Diario di bordo 25-30 aprile 2015 4 Maggio 2015 – Posted in: Diario di Bordo – Tags:

Oggi il sole splende, accompagnato da una dolce brezza da ponente. Oxygene si risveglia dopo giorni di lavoro, sudore e fatica, pronta per i suoi nuovi ospiti. Pulita, in ordine e operativa al cento per cento. Sì, è vero, l’emozione c’è, un po’ di agitazione tra le sue murate bianche si respira. Come i bambini al loro primo giorno di scuola dopo le vacanze estive, anche la nostra piccola Oxygene sente addosso l’ansia di ricominciare, l’incertezza che tutto sia a posto. Ma da gran signora qual è, non lo fa vedere e quando i ragazzi si presentano davanti al suo specchio di poppa, è splendida e sicura come una sfinge.

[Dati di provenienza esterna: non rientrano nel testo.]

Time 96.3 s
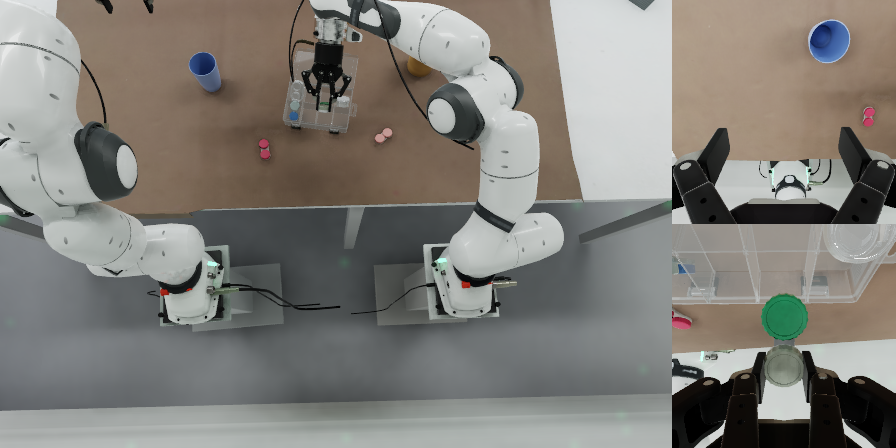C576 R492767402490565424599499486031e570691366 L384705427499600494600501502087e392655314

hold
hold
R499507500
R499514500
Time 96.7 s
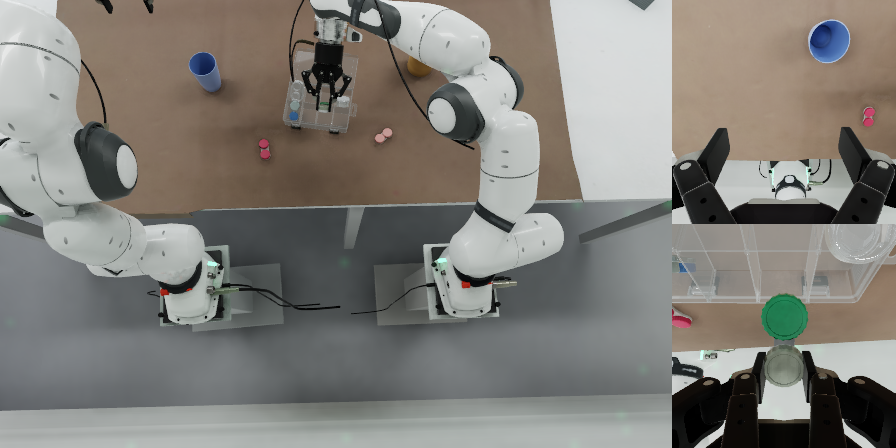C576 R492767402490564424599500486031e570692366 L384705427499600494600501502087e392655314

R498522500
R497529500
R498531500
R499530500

Dopo i primi saluti e l’emozione di rivedere Marilena e Viviana di nuovo a bordo di Oxygene, cerco di capire subito chi ho davanti. E’ la prima cosa che un istruttore deve fare perché nel nostro lavoro non esiste uno standard d’insegnamento. Ogni allievo porta con se un bagaglio di esperienze e una valigia di aspettative ma non le svela apertamente, bisogna cercare di trovarle dietro i loro sguardi, i gesti, le flessioni del viso. Ed io da subito ho capito che davanti a me avevo un gruppo gagliardo. Alice, Giulia, Luca, Stefano e “Stive”. Giovani vent’enni che si danno da fare nel loro piccolo per costruirsi un futuro brillante, in grado di guardare le stelle da raggiungere senza dimenticarsi le radici da cui son nati.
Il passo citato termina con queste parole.